Final schwa is realized more frequently in clitics than in full words. Smith & Pater analyze this difference as following from the schwa being underlying in the clitic, whereas it is epenthetic in word-final position, consequently Max favors realization of schwa in clitics, but not word-finally, whereas Dep penalizes realization of word-final schwa, but not clitic-final schwa (e.g. (24) vs. (25)).
Schwa is realized more frequently in the context CC_C, where it is preceded by two consonants, than in C_C, where it is preceded by only one. This is attributed to a constraint *CCC, which penalizes the triconsonantal cluster that results from non-realization of schwa in the former context ((28) ), but not the latter ((26) ).
Schwa is also realized more frequently when the following word is a monosyllable rather than a disyllable (bɔtə'ʒon > bɔtəʃin'waz). Smith & Pater attribute this to clash avoidance: since stress falls on the last non-schwa vowel in a word, non-realization of schwa results in adjacent stressed syllables when the following word is a monosyllable (['bɔt'ʒon]), but not if it is a disyllable (or longer) (['bɔtʃin'waz]), e.g. (26) vs. (25). Adjacent stressed syllables are penalized by *Clash.
- /ə/, C_σσ́
- /∅/, C_σσ́
- /∅/, C_σ́
- /∅/, CC_σσ́
- /∅/, CC_σ́
Smith & Pater’s data set provides a good testing ground for distinguishing MaxEnt from NHG because the factorial design of the experiment allows us to compare many pairs of tableaux that differ minimally in their constraint violations, and these frameworks make distinct predictions concerning the relationship between candidate probabilities across such pairs of tableaux, as is shown in the next section.

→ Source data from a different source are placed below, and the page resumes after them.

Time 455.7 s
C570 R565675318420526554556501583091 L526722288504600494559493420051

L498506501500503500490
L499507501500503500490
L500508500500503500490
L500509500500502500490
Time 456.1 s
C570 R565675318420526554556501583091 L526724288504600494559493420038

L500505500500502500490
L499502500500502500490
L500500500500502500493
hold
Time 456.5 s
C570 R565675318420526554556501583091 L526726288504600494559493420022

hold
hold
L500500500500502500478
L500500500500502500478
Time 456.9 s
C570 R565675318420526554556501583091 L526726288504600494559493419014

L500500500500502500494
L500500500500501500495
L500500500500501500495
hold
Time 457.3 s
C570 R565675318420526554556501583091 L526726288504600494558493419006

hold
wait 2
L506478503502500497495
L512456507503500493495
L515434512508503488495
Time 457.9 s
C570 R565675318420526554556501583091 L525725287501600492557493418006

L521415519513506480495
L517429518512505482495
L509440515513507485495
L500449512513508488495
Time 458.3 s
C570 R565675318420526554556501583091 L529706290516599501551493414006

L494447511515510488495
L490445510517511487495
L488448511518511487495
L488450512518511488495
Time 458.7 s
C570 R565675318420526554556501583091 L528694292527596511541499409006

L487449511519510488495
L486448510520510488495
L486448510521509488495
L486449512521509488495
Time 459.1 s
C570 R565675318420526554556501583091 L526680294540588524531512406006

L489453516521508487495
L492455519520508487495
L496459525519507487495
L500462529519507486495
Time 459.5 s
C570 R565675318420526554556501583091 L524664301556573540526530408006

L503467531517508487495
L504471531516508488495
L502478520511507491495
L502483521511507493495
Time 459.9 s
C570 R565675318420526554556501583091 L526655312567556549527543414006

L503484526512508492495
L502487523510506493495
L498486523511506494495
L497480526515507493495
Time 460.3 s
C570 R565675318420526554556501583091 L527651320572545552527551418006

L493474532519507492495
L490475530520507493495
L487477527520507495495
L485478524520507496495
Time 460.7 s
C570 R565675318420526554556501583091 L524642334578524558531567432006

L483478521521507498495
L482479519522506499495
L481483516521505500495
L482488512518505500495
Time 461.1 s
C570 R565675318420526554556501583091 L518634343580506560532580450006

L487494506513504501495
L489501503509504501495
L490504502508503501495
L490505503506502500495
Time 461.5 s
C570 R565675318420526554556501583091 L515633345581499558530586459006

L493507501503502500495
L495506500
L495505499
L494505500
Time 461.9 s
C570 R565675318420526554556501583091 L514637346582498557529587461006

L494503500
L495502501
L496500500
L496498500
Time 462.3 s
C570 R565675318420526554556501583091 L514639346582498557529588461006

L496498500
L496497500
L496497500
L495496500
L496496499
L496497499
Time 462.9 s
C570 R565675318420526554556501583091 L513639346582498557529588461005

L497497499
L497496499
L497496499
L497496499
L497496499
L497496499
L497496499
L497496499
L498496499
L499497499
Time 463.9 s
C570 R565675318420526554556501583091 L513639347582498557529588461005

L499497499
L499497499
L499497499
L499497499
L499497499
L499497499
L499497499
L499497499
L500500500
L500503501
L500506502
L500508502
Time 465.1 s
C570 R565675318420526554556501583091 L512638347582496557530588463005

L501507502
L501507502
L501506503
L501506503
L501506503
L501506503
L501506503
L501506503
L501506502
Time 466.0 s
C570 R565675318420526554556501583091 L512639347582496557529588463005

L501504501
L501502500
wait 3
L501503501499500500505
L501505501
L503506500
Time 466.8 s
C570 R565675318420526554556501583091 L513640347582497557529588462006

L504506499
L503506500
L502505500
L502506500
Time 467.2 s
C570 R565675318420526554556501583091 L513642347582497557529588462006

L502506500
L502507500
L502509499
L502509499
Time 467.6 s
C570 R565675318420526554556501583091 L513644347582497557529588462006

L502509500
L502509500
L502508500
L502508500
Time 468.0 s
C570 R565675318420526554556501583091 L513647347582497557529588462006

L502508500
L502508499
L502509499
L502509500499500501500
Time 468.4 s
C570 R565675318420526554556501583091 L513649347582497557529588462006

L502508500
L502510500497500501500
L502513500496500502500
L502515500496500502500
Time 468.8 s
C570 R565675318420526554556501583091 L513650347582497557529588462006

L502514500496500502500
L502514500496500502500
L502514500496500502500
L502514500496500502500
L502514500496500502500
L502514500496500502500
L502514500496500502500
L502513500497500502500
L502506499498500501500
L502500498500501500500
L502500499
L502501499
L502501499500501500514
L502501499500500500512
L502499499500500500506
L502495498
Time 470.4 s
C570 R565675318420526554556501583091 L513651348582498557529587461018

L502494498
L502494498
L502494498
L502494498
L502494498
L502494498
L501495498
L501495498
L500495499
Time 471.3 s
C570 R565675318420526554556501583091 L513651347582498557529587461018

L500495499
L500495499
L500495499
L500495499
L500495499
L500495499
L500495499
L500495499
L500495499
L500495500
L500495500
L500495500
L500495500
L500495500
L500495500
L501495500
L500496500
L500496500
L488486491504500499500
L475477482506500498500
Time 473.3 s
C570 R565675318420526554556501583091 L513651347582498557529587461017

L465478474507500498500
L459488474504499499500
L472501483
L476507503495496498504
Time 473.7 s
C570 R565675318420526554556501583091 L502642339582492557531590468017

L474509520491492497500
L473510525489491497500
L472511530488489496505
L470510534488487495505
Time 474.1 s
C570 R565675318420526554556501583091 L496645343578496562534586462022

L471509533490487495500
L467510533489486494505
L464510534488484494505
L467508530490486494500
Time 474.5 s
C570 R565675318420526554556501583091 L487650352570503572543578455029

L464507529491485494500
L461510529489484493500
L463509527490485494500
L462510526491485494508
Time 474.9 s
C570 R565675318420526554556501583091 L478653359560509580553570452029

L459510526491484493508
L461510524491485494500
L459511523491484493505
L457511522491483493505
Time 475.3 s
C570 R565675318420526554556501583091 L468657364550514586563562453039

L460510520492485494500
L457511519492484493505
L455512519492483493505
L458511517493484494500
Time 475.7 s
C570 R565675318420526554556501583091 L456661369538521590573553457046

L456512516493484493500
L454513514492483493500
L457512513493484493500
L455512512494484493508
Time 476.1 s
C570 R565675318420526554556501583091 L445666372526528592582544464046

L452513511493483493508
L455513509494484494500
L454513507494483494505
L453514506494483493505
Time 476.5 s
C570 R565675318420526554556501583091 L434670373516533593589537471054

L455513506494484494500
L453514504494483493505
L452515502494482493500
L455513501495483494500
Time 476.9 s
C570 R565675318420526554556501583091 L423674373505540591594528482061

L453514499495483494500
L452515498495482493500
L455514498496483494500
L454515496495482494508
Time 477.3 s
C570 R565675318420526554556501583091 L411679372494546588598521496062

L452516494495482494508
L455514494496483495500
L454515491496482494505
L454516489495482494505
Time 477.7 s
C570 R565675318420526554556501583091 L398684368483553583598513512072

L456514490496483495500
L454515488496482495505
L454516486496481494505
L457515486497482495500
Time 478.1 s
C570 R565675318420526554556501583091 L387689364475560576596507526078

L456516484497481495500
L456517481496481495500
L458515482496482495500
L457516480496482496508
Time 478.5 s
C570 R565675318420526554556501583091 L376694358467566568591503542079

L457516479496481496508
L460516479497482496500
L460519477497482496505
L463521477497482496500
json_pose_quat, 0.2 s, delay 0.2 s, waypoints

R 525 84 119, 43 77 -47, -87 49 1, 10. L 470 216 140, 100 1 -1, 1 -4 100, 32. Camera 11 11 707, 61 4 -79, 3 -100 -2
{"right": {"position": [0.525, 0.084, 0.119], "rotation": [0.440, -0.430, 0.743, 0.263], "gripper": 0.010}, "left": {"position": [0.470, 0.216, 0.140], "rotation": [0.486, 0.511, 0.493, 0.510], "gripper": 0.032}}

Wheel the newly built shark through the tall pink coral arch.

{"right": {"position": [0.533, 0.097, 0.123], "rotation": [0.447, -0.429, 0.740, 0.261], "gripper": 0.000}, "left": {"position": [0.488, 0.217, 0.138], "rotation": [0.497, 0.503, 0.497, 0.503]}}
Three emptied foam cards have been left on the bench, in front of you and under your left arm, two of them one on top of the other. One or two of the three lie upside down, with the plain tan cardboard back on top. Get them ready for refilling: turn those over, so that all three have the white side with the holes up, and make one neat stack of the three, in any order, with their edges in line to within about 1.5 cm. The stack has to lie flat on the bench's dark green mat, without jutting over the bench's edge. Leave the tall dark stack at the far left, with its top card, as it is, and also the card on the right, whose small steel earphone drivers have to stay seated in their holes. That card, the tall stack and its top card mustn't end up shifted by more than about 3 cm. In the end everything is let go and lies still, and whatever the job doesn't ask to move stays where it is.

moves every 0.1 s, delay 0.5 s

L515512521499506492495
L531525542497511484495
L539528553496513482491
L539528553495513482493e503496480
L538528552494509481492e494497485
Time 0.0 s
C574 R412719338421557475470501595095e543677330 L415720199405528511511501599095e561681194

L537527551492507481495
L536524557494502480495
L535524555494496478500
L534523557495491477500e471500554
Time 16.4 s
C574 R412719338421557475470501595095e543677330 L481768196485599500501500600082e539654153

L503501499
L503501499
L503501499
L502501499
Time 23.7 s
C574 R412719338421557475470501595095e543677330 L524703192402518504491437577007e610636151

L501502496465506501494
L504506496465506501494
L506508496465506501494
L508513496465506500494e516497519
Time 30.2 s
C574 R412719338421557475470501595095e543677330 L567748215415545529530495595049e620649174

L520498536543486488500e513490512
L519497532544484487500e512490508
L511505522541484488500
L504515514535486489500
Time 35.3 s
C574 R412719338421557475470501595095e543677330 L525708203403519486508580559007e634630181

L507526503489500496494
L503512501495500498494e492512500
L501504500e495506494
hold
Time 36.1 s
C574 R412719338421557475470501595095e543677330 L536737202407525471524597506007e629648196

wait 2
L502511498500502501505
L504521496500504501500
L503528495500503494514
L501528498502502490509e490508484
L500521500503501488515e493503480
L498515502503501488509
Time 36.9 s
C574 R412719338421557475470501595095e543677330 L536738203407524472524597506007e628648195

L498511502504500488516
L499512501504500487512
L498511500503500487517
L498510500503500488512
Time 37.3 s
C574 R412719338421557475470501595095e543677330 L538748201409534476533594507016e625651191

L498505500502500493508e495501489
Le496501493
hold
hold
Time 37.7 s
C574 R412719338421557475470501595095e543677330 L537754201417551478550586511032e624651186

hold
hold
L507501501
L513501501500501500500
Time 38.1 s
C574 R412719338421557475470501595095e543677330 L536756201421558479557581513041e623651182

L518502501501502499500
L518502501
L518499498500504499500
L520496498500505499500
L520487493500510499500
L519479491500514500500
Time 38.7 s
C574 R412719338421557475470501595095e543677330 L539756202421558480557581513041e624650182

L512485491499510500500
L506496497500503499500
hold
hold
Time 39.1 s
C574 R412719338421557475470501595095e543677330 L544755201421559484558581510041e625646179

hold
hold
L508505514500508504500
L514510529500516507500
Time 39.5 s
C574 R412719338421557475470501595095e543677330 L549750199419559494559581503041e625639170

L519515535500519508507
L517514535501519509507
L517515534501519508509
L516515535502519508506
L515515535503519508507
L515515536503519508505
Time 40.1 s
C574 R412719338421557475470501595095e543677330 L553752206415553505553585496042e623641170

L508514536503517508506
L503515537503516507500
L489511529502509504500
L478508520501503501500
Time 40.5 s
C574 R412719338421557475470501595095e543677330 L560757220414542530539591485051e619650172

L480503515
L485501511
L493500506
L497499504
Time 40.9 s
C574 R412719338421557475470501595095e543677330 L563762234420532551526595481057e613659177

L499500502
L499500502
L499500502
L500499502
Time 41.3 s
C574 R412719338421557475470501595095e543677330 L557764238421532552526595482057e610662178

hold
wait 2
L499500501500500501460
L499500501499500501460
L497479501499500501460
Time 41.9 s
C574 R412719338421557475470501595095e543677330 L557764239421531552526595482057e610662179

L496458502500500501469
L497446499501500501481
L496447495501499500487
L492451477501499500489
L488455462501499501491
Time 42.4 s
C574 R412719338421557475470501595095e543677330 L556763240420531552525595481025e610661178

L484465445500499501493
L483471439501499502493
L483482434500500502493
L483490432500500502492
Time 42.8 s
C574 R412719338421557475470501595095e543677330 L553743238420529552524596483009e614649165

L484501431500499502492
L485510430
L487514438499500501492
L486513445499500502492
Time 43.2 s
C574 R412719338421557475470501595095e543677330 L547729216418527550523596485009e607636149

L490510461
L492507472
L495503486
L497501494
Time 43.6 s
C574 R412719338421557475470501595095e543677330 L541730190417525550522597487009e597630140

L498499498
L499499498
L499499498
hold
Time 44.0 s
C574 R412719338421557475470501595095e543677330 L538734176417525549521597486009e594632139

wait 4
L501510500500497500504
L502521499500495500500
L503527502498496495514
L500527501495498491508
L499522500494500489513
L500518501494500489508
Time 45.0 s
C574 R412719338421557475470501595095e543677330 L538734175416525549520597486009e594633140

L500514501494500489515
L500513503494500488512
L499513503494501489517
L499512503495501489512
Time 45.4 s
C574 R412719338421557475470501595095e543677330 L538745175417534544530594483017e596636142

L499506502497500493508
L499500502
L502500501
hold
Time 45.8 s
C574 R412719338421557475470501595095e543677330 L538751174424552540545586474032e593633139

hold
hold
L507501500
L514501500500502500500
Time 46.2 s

Our starting point for analysis follows Smith & Pater, but we will also consider variants of their analysis. In particular we consider analyses that eliminate redundancies from their constraint set. For example, Smith & Pater follow standard practice in positing separate Dep and Max constraints, so clitics and words are always differentiated by both of these constraints (clitics without schwa violate Max while words without schwa do not, and words with schwa violate Dep while clitics with schwa do not, e.g. (24) vs. (25)). This redundancy can be eliminated by replacing these two constraints by a single constraint that penalizes correspondence between schwa and zero, whether that correspondence results from epenthesis or deletion. We will also consider an expanded constraint set, motivated by the failure of the initial constraint set to account for all of the patterns observed in the data.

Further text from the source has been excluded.